Mechanistic Insights into Nanobody-Based Quenchbody Sensing via Structural Modeling and Molecular Simulations

Nanobody-based quenchbodies are powerful fluorescent sensors for detecting biomolecular targets. They rely on tryptophan residues in the antigen-binding site that can quench (darken) a fluorophore attached via a flexible linker; antigen binding displaces the fluorophore and increases the fluorescence. Quenchbodies targeting interleukin-6 (IL-6) exhibit variable fluorescence responses despite comparable antigen binding, prompting an investigation into the underlying mechanism. We combined data-driven structural prediction with molecular dynamics simulations and first benchmarked HelixFold3 against AlphaFold3 using nanobody–lysozyme complexes, finding that HelixFold3 provided more accurate models.
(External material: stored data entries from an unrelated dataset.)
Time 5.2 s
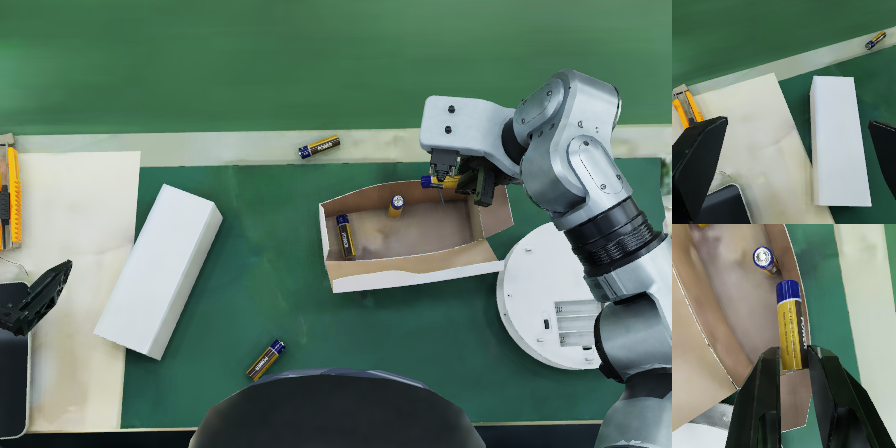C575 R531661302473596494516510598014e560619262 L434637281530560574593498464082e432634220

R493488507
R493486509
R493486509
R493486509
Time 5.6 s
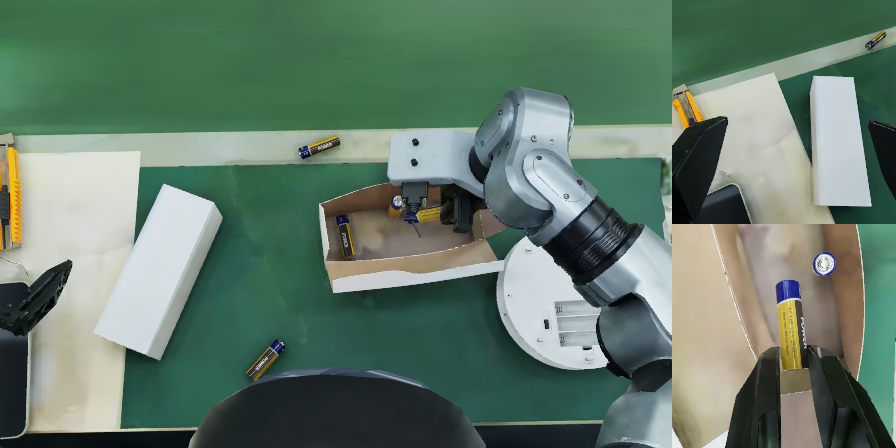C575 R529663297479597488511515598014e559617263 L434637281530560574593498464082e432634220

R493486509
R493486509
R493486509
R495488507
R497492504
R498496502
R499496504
We then used HelixFold3 to predict the nanobody–IL-6 structures. Our analyses revealed that low and nonresponders retain solvent-exposed tryptophan residues upon antigen binding, enabling continued fluorophore quenching and reduced fluorescence. In contrast, good responders bury these tryptophan residues, limiting quenching and enhancing the signal. These results show that integrating data-driven structural prediction with molecular dynamics simulations can decode quenchbody mechanisms and guide the rational design of improved biosensors.